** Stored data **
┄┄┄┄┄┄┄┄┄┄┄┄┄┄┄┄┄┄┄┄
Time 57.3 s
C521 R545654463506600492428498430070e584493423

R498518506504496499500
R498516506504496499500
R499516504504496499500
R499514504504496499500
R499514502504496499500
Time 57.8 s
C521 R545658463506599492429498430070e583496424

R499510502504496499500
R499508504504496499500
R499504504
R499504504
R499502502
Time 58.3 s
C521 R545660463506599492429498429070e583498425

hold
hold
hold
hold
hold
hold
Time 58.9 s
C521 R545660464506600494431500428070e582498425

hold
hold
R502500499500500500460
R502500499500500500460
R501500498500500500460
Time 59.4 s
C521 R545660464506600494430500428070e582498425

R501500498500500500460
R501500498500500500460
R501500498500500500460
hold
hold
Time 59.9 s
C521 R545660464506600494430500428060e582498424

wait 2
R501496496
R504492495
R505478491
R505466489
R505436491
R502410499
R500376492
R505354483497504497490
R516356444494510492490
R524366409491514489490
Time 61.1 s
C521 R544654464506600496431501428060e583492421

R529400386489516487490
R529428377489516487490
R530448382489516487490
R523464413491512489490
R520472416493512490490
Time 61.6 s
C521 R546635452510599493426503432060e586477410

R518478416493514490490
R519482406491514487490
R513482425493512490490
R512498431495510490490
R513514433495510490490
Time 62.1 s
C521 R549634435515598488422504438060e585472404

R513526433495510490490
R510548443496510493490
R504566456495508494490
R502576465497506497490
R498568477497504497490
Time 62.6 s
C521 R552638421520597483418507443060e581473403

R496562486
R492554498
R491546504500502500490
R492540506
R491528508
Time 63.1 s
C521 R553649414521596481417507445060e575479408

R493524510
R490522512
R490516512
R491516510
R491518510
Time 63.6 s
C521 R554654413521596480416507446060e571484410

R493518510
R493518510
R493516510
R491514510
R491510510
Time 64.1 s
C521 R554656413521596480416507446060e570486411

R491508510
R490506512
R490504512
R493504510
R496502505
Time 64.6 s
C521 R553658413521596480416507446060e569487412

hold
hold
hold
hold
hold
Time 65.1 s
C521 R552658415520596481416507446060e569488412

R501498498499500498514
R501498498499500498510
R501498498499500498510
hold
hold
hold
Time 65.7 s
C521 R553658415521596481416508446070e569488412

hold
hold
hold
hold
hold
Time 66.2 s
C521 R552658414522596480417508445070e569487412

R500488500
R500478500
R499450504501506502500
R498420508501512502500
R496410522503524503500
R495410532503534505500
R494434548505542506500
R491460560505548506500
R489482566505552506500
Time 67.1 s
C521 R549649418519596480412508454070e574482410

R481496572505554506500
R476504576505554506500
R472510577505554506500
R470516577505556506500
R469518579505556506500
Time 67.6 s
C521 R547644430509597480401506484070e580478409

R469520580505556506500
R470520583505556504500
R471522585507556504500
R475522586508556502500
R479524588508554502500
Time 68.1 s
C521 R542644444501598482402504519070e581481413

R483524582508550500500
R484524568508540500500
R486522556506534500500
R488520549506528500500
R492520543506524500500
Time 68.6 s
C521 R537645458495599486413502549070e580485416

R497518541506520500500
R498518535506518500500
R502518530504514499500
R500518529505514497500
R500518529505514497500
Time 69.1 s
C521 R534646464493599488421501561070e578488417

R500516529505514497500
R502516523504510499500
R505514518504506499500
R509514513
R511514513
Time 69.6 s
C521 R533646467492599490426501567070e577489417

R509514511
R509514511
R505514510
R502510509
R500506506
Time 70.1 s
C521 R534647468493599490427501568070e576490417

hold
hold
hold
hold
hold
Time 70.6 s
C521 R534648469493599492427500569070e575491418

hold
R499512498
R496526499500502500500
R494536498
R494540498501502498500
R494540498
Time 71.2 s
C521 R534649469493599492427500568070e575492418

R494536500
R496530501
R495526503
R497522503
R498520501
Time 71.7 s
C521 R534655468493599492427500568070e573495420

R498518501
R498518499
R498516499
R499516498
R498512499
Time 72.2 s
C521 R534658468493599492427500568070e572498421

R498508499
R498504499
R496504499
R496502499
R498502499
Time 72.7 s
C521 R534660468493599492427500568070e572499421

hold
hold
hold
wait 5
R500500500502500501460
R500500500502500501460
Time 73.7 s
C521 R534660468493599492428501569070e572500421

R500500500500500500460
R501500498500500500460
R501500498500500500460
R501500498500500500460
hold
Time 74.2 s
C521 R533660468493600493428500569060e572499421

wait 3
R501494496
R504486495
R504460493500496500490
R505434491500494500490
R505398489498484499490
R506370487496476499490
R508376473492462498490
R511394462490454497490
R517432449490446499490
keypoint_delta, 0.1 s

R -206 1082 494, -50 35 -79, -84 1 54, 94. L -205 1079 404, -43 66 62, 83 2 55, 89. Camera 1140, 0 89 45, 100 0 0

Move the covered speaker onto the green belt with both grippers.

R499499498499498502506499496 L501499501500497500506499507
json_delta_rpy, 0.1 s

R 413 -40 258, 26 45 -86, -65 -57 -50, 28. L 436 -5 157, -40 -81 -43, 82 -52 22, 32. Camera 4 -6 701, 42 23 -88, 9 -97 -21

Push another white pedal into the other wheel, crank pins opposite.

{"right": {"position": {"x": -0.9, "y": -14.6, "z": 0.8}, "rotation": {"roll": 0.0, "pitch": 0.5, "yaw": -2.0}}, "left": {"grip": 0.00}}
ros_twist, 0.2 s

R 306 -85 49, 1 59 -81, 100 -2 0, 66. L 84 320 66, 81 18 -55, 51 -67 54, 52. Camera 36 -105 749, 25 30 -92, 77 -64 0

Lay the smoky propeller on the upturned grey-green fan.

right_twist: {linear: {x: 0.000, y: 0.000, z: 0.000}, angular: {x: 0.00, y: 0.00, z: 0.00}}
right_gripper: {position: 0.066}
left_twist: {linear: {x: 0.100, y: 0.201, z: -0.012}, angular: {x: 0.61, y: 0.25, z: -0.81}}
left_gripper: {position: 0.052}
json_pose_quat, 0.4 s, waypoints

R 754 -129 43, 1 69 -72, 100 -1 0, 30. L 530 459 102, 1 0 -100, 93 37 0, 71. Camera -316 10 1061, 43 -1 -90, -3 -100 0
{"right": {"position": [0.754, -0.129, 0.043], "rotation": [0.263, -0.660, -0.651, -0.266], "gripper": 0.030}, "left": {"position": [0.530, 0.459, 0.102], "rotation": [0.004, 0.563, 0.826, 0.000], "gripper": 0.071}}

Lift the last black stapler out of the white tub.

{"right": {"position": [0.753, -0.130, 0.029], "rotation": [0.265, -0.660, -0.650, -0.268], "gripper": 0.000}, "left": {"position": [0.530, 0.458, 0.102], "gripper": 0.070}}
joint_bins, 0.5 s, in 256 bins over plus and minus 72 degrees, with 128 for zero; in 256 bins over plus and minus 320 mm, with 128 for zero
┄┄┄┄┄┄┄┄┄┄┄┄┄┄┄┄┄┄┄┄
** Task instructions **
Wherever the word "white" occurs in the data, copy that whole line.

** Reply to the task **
Push another white pedal into the other wheel, crank pins opposite.
Lift the last black stapler out of the white tub.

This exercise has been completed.